Of course the British were only too ready to assist the French. Any other attitude would have been unintelligent; for, with the French Army broken, the British Army would find itself having to bear unassisted the weight of German blows in the West. There were three courses which the British Army might take.
First. It could send troops to Verdun. But the mixture of units speaking different languages in the intricate web of communications required for directing modern operations, and the mixture of transport in the course of heavy concentrations in the midst of a critical action where absolute cohesion of all units was necessary, must result in confusion which would make any such plan impracticable. Only the desperate situation of the French being without reserve could have compelled its second consideration, as it represented the extreme of that military inefficiency which makes wasteful use of lives and material.
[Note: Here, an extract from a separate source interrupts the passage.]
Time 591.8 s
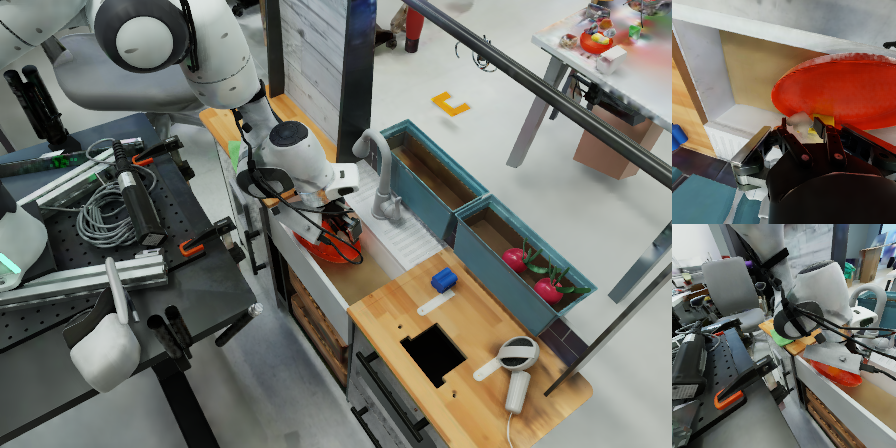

Second. The British could attack along their front as a diversion to relieve pressure on Verdun. For this the Germans were fully prepared. It fell in exactly with their plan. Knowing that the British New Army was as yet undeveloped as an instrument for the offensive and that it was still short of guns and shells, the Germans had struck in the inclement weather of February at Verdun, thinking, and wrongly to my mind, that the handicap to the vitality of their men of sleet, frost and cold, soaking rains would be offset by the time gained. Not only had the Germans sufficient men to carry on the Verdun offensive, but facing the British their numbers were the largest mile for mile since the first battle of Ypres. Familiar with British valor as the result of actual contact in battle from Mons to the Marne and back to Ypres, and particularly in the Loos offensive (which was the New Army's first "eye-opener" to the German staff), the Germans reasoned that, with what one German called "the courage of their stupidity, or the stupidity of their courage," the British, driven by public demand to the assistance of the French, would send their fresh infantry with inadequate artillery support against German machine guns and curtains of fire, and pile up their dead until their losses would reduce the whole army to inertia for the rest of the year.
Of course, the German hypothesis—the one which cost von Falkenhayn his place as Chief of Staff—was based on such a state of exhaustion by the French that a British attack would be mandatory. The initial stage of the German attack was up to expectations in ground gained, but not in prisoners or material taken. The French fell back skilfully before the German onslaught against positions lightly held by the defenders in anticipation of the attack, and turned their curtains of fire upon the enemy in possession of captured trenches. Then France gave to the outside world another surprise. Her spirit, ever brilliant in the offensive, became cold steel in a stubborn and thrifty defensive. She was not "groggy," as the Germans supposed. For every yard of earth gained they had to pay a ghastly price; and their own admiration of French shell and valor is sufficient professional glory for either Pétain, Nivelle, or Mangin, or the private in the ranks.